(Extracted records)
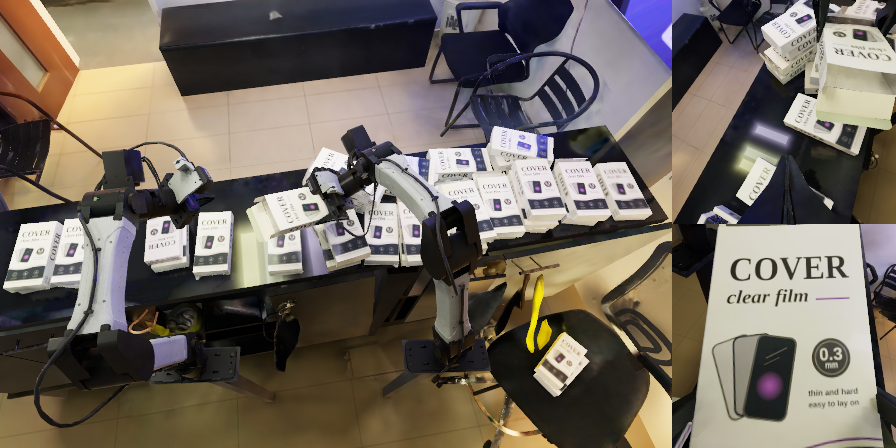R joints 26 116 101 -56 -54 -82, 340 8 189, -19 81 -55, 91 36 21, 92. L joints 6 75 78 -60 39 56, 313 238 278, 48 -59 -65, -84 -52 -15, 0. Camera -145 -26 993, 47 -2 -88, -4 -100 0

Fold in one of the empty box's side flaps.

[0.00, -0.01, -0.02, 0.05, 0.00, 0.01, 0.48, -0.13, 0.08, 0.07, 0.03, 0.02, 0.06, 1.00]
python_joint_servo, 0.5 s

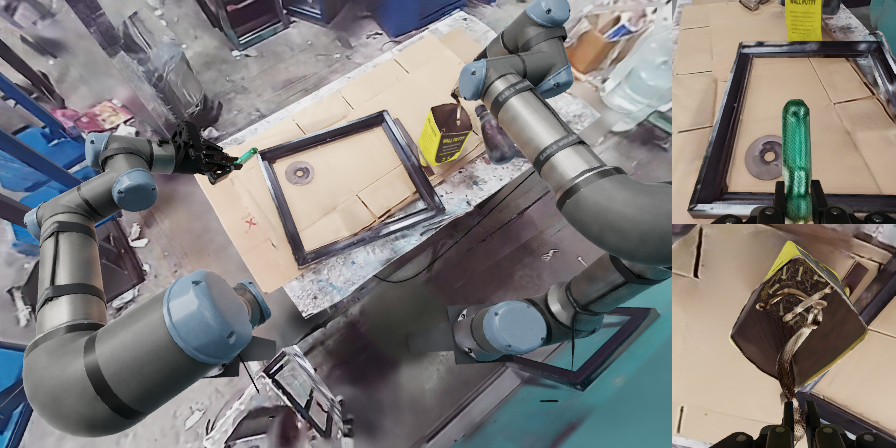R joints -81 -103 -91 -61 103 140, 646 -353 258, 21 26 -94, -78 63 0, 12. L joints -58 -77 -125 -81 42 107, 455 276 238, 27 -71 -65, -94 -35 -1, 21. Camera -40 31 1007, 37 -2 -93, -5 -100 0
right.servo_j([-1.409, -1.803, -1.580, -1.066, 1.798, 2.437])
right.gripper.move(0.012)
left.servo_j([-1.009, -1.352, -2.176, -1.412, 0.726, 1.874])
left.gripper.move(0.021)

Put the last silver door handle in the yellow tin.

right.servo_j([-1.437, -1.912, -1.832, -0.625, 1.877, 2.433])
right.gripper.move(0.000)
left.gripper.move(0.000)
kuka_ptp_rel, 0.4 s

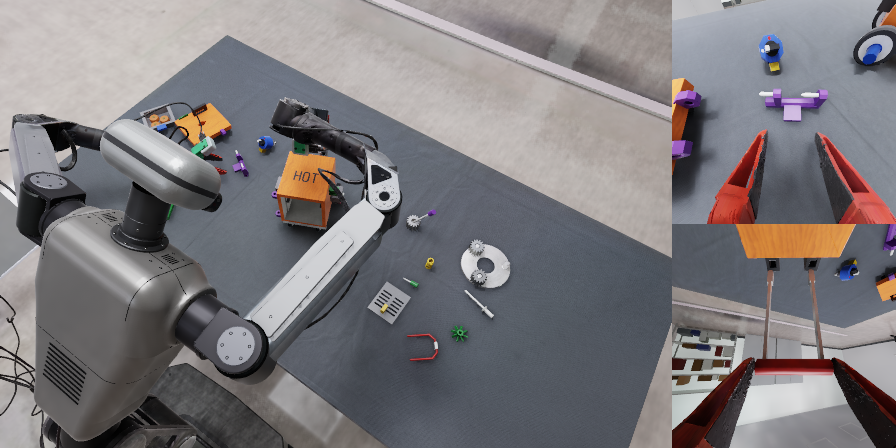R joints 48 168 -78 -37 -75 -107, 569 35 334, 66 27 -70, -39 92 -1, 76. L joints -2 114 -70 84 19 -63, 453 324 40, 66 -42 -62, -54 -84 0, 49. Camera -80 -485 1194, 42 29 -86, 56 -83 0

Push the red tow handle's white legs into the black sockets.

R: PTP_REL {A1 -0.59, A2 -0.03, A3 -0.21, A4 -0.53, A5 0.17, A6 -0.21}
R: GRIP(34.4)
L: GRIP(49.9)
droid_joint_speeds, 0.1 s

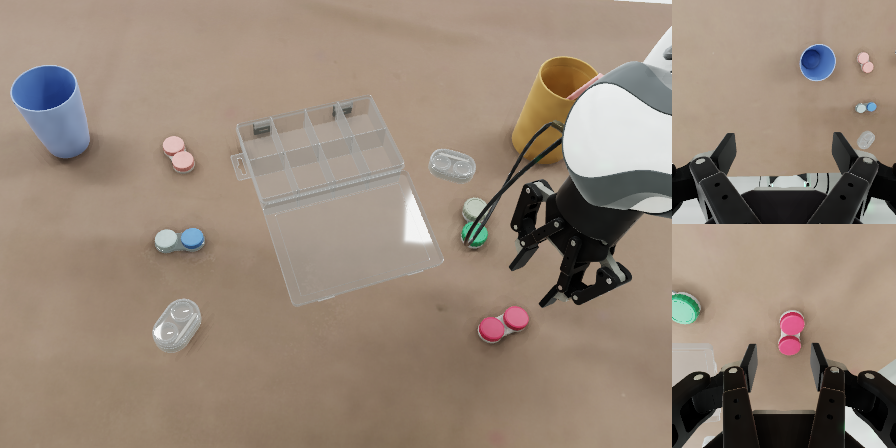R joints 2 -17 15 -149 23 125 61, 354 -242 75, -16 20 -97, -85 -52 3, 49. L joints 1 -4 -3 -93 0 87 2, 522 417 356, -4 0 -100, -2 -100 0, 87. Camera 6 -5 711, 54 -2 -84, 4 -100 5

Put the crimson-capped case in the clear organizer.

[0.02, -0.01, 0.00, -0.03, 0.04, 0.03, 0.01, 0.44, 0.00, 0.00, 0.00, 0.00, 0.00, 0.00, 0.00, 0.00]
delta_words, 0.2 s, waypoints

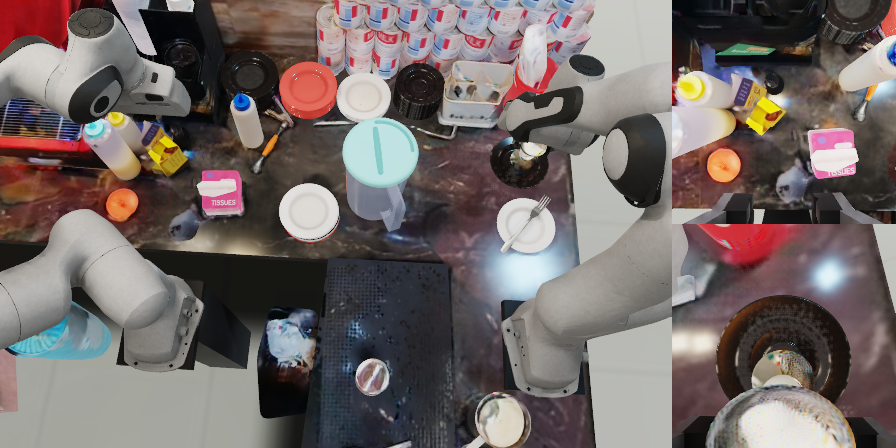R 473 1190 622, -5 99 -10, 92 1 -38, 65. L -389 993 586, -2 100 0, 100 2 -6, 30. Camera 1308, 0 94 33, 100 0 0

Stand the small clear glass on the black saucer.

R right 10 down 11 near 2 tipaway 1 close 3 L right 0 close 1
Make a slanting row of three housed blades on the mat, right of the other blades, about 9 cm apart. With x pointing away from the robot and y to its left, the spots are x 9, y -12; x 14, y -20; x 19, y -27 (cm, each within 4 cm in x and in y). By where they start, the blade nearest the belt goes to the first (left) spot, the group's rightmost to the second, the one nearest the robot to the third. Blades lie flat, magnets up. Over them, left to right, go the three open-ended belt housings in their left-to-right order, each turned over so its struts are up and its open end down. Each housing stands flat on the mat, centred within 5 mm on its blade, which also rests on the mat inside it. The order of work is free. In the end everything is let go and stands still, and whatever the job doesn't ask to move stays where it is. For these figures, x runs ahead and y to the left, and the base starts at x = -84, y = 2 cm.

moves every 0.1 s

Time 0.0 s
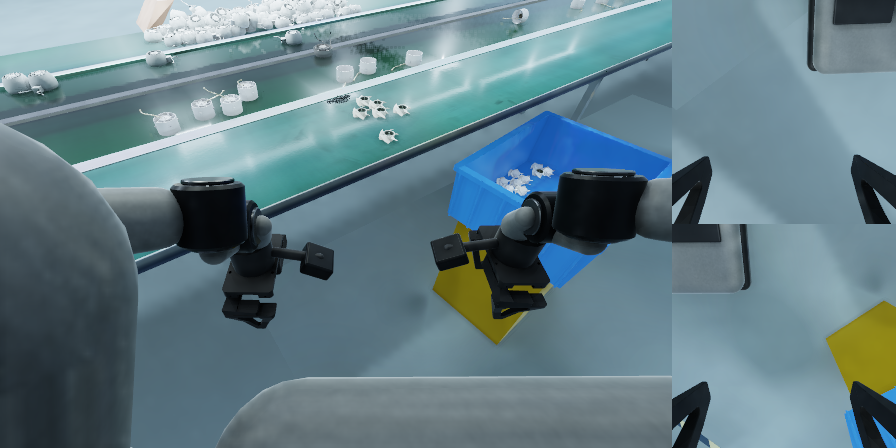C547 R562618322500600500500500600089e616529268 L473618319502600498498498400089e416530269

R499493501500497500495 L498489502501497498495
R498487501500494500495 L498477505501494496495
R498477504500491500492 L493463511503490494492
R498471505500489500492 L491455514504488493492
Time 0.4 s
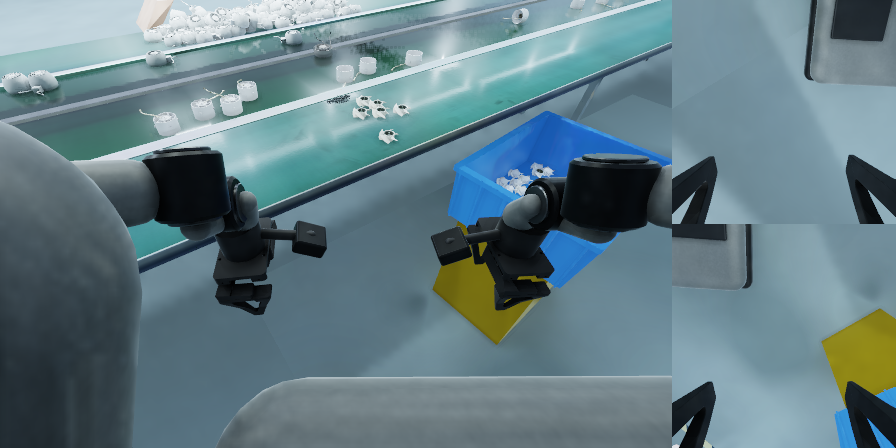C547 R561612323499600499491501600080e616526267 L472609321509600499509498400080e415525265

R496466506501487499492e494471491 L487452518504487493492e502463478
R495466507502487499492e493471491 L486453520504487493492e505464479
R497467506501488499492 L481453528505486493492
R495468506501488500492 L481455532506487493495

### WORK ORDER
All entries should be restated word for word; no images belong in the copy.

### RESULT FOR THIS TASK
R joints 26 116 101 -56 -54 -82, 340 8 189, -19 81 -55, 91 36 21, 92. L joints 6 75 78 -60 39 56, 313 238 278, 48 -59 -65, -84 -52 -15, 0. Camera -145 -26 993, 47 -2 -88, -4 -100 0

Fold in one of the empty box's side flaps.

[0.00, -0.01, -0.02, 0.05, 0.00, 0.01, 0.48, -0.13, 0.08, 0.07, 0.03, 0.02, 0.06, 1.00]
python_joint_servo, 0.5 s

R joints -81 -103 -91 -61 103 140, 646 -353 258, 21 26 -94, -78 63 0, 12. L joints -58 -77 -125 -81 42 107, 455 276 238, 27 -71 -65, -94 -35 -1, 21. Camera -40 31 1007, 37 -2 -93, -5 -100 0
right.servo_j([-1.409, -1.803, -1.580, -1.066, 1.798, 2.437])
right.gripper.move(0.012)
left.servo_j([-1.009, -1.352, -2.176, -1.412, 0.726, 1.874])
left.gripper.move(0.021)

Put the last silver door handle in the yellow tin.

right.servo_j([-1.437, -1.912, -1.832, -0.625, 1.877, 2.433])
right.gripper.move(0.000)
left.gripper.move(0.000)
kuka_ptp_rel, 0.4 s

R joints 48 168 -78 -37 -75 -107, 569 35 334, 66 27 -70, -39 92 -1, 76. L joints -2 114 -70 84 19 -63, 453 324 40, 66 -42 -62, -54 -84 0, 49. Camera -80 -485 1194, 42 29 -86, 56 -83 0

Push the red tow handle's white legs into the black sockets.

R: PTP_REL {A1 -0.59, A2 -0.03, A3 -0.21, A4 -0.53, A5 0.17, A6 -0.21}
R: GRIP(34.4)
L: GRIP(49.9)
droid_joint_speeds, 0.1 s

R joints 2 -17 15 -149 23 125 61, 354 -242 75, -16 20 -97, -85 -52 3, 49. L joints 1 -4 -3 -93 0 87 2, 522 417 356, -4 0 -100, -2 -100 0, 87. Camera 6 -5 711, 54 -2 -84, 4 -100 5

Put the crimson-capped case in the clear organizer.

[0.02, -0.01, 0.00, -0.03, 0.04, 0.03, 0.01, 0.44, 0.00, 0.00, 0.00, 0.00, 0.00, 0.00, 0.00, 0.00]
delta_words, 0.2 s, waypoints

R 473 1190 622, -5 99 -10, 92 1 -38, 65. L -389 993 586, -2 100 0, 100 2 -6, 30. Camera 1308, 0 94 33, 100 0 0

Stand the small clear glass on the black saucer.

R right 10 down 11 near 2 tipaway 1 close 3 L right 0 close 1
Make a slanting row of three housed blades on the mat, right of the other blades, about 9 cm apart. With x pointing away from the robot and y to its left, the spots are x 9, y -12; x 14, y -20; x 19, y -27 (cm, each within 4 cm in x and in y). By where they start, the blade nearest the belt goes to the first (left) spot, the group's rightmost to the second, the one nearest the robot to the third. Blades lie flat, magnets up. Over them, left to right, go the three open-ended belt housings in their left-to-right order, each turned over so its struts are up and its open end down. Each housing stands flat on the mat, centred within 5 mm on its blade, which also rests on the mat inside it. The order of work is free. In the end everything is let go and stands still, and whatever the job doesn't ask to move stays where it is. For these figures, x runs ahead and y to the left, and the base starts at x = -84, y = 2 cm.

moves every 0.1 s

Time 0.0 s
C547 R562618322500600500500500600089e616529268 L473618319502600498498498400089e416530269

R499493501500497500495 L498489502501497498495
R498487501500494500495 L498477505501494496495
R498477504500491500492 L493463511503490494492
R498471505500489500492 L491455514504488493492
Time 0.4 s
C547 R561612323499600499491501600080e616526267 L472609321509600499509498400080e415525265

R496466506501487499492e494471491 L487452518504487493492e502463478
R495466507502487499492e493471491 L486453520504487493492e505464479
R497467506501488499492 L481453528505486493492
R495468506501488500492 L481455532506487493495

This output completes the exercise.